Crack Detection in a Rotor Dynamic System by Vibration Monitoring: Analysis and Experimental Results

As the power to weight ratio demand on rotordynamic systems increases, susceptibility to transverse fatigue cracking of the shaft increases as well. The ability to detect cracks in an early stage of progression is imperative for minimizing off-line repair time. A vibration monitoring system proposed prior is developed herein, employing the 2X harmonic response component of the rotor tilt as a signature indicating a transverse shaft crack. To effectively capture the 2X response, the crack model must include the local nature of the crack, the depth of the crack, and the stiffness asymmetry inducing the gravity-forced 2X harmonic response.

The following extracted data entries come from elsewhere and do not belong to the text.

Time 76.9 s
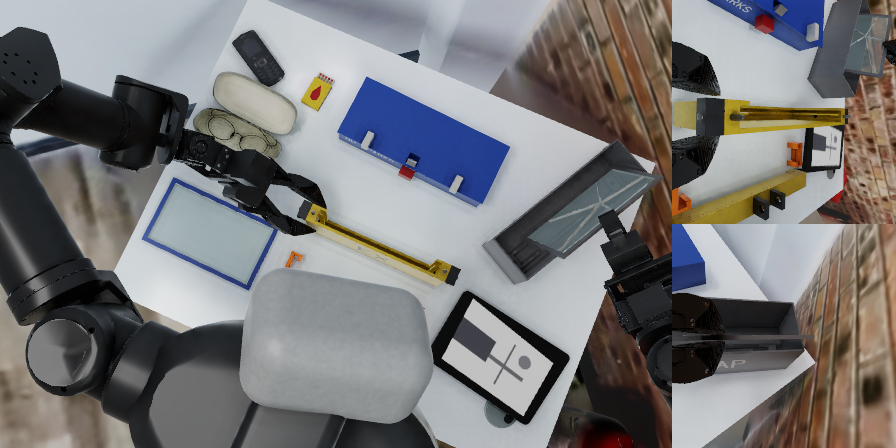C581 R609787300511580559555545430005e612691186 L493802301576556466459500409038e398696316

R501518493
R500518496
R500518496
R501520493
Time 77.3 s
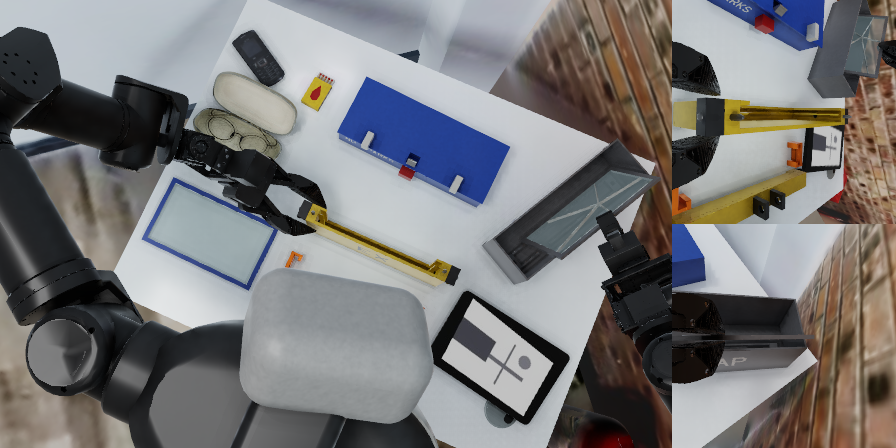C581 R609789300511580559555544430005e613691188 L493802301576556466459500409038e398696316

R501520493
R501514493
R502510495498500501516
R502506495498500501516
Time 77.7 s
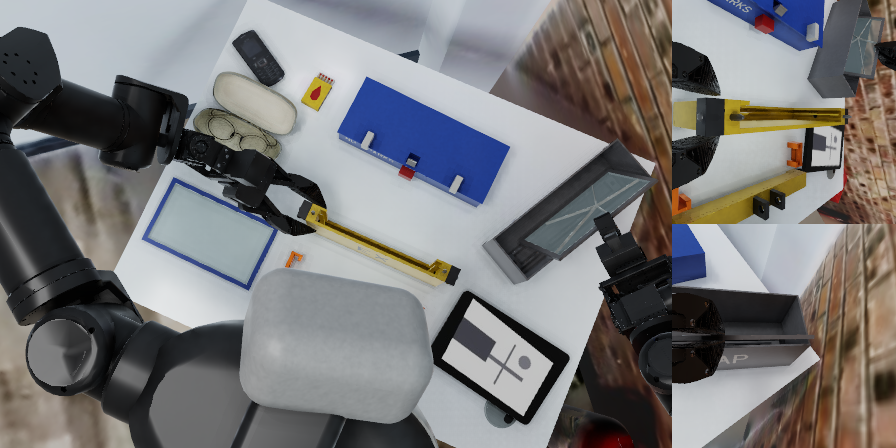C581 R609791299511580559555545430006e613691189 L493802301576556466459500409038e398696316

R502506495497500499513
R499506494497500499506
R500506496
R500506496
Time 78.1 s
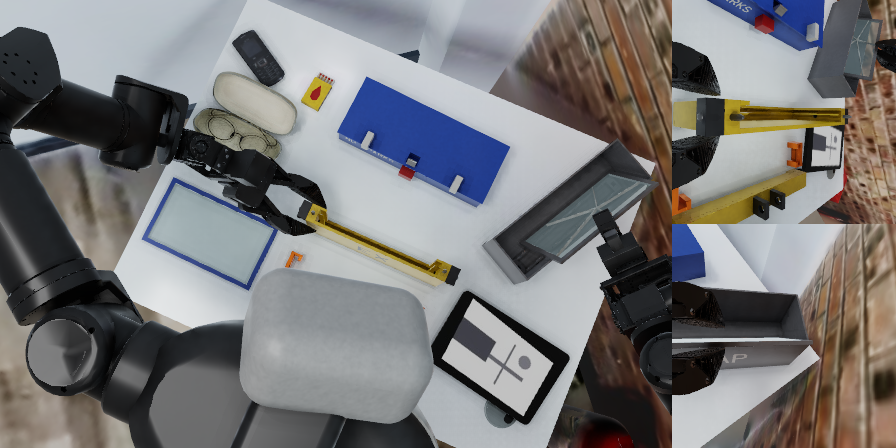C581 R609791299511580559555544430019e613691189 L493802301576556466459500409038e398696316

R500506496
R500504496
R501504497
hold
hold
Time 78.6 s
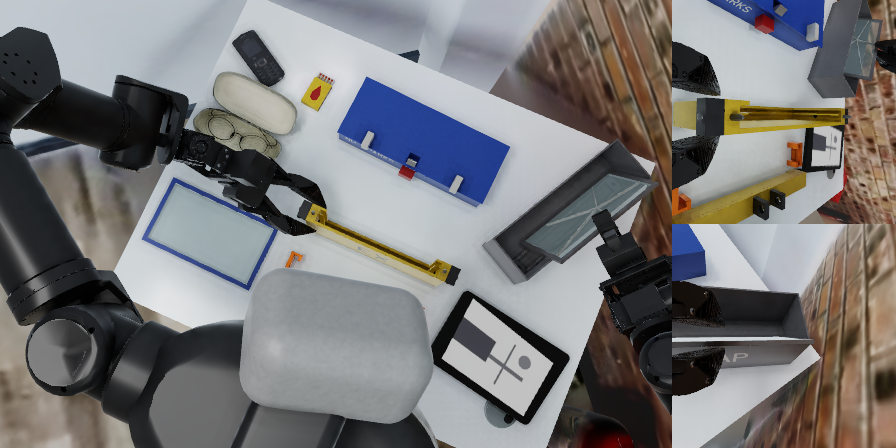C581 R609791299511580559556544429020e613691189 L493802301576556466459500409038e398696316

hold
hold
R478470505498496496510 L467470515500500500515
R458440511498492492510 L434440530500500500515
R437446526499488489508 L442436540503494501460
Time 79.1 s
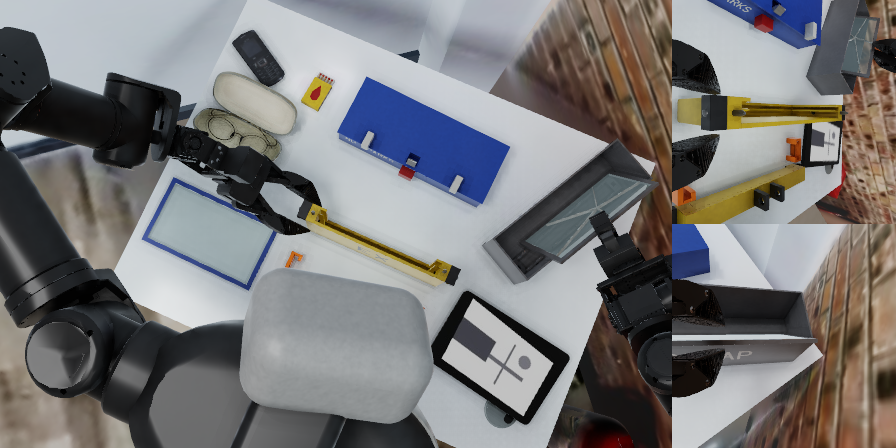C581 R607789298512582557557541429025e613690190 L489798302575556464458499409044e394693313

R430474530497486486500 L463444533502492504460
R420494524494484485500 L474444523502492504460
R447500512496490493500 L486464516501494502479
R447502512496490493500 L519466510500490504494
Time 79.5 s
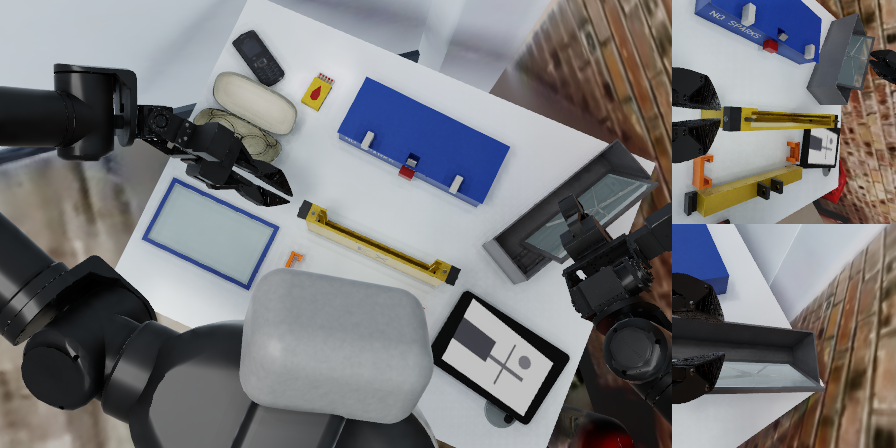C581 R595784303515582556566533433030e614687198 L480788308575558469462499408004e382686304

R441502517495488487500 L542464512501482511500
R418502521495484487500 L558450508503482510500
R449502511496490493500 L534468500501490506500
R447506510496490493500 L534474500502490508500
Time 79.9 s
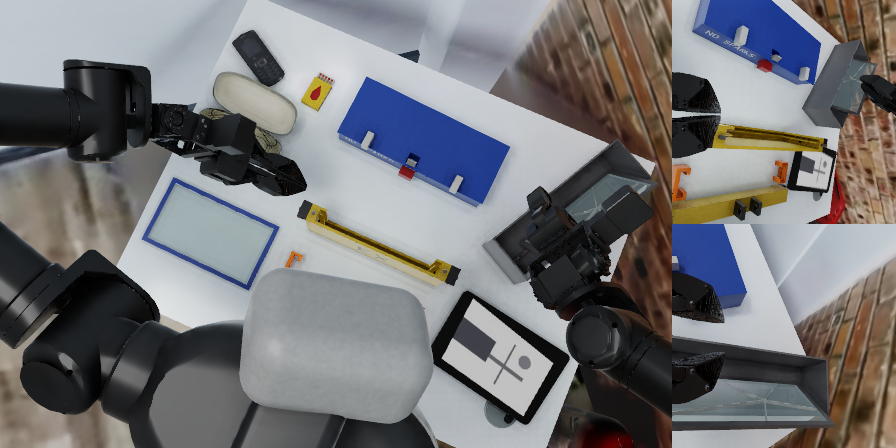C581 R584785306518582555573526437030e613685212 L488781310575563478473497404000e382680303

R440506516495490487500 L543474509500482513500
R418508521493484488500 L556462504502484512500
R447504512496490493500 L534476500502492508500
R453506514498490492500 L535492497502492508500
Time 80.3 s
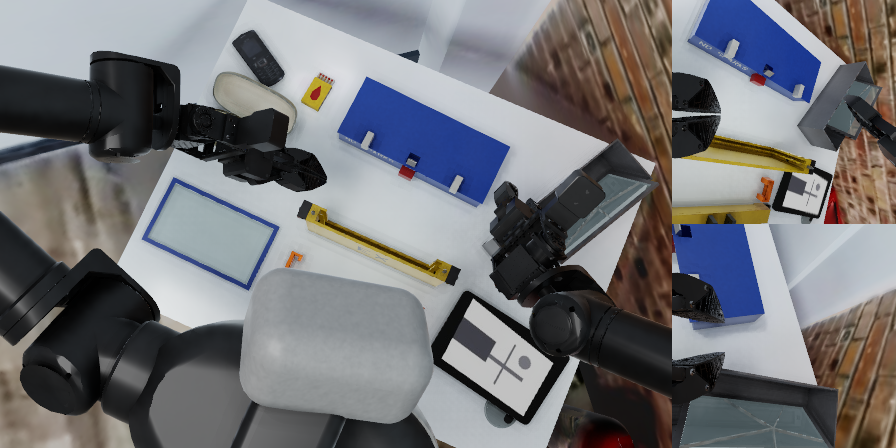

The transfer matrix technique is well-suited to incorporate these crack attributes due to its modular nature. Two transfer matrix models are proposed to predict the 2X harmonic response. The first model applies local crack flexibility coefficients determined using the strain energy release rate, while the second incorporates the crack as a rectangular notch to emulate a manufactured crack used in the experiments. Analytic results are then compared to experimental measurement of the rotor tilt gleaned from an overhung rotor test rig originally designed to test seal face dynamics. The test rig is discussed, and experimental 2X harmonic amplitudes of the rotor tilt are provided for shafts containing manufactured cracks of depths between zero and 40 percent.